Mr. Nieves’ change of heart offered confirmation for what the country’s opposition and international observers believed from the day Mr. López surrendered to police in February of last year: that his arrest was a political move by Mr. Maduro’s government as part of a broad bid to tamp down dissent, just as nationwide anti-government protests were kicking off.
“This was a totally political trial which should be nullified. All of Leopoldo López’s human rights were violated because he was not able to present any witnesses or evidence,” Mr. Nieves said in the interview.
In the wake of the revelations, Mr. Lopez’s family members and opposition leaders have demanded freedom for the 44-year-old leader of the Popular Will party, who is currently serving his sentence in a military prison.
“This is very important because it shows that Leopoldo Lopez is a political prisoner and that the regime is jailing its political opponents,” said Eric Farnsworth, vice president of the Washington-based Council of the Americas.

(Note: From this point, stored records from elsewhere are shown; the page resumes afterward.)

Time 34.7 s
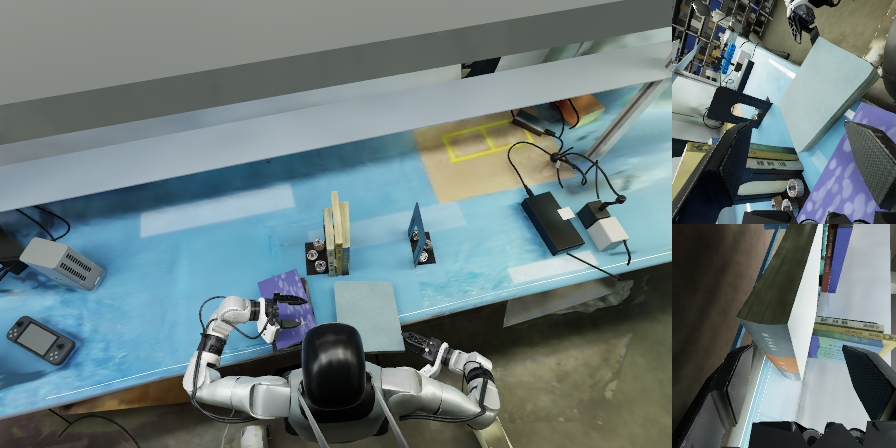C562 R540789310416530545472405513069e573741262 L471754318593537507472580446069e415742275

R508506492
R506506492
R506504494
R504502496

if anyone dissents from carrying out an order, he will be detained, or a criminal case will be invented against him and he will be jailed,” Mr. Nieves said. He said dozens of Venezuelan security officials milled around outside the courtroom doors during every one of Mr. López’s trial sessions, serving to intimidate judicial personnel into not defying orders.
Mr. Nieves said judges and prosecutors were pressured to convict political opponents of the regime by their superiors, who would give them their orders verbally in frequent meetings.
In Caracas, Venezuela’s Attorney General Luisa Ortega denied that Mr. Nieves was pressured and said the prosecutor was fired in recent days “because he abandoned his position.”
In a televised interview, Ms. Ortega accused Mr. Nieves of acting in an “antinational” manner.
“He ceded to the pressures of foreign factors and sectors of the country, not the Attorney General’s Office,” she said. “The prosecutor’s office doesn’t pressure anyone.”
Mr. López was convicted of inciting violence based on a speech he gave at demonstration in February 2014, a time when much of Venezuela was riven by protests, some of which turned violent. At least 43 people died before protests petered out later that year. Most of those were killed by Venezuelan security forces and armed groups allied with the government, say Venezuelan and foreign human rights groups that collected testimony from victims’ families.
Human rights groups and people in attendance at Mr. López’s trial said his defense was barred from presenting nearly all of the evidence in its favor, while the prosecution—including Mr. Nieves—had free range to argue how the opposition leader incited violence by sending subliminal messages through social media platforms like Twitter.
“It reminded you of everything from Kafka to Oscar Wilde to the case against Socrates,” said Diana López, Mr. López sister, who attended most of the trial sessions. “It was repugnant because it was all false.”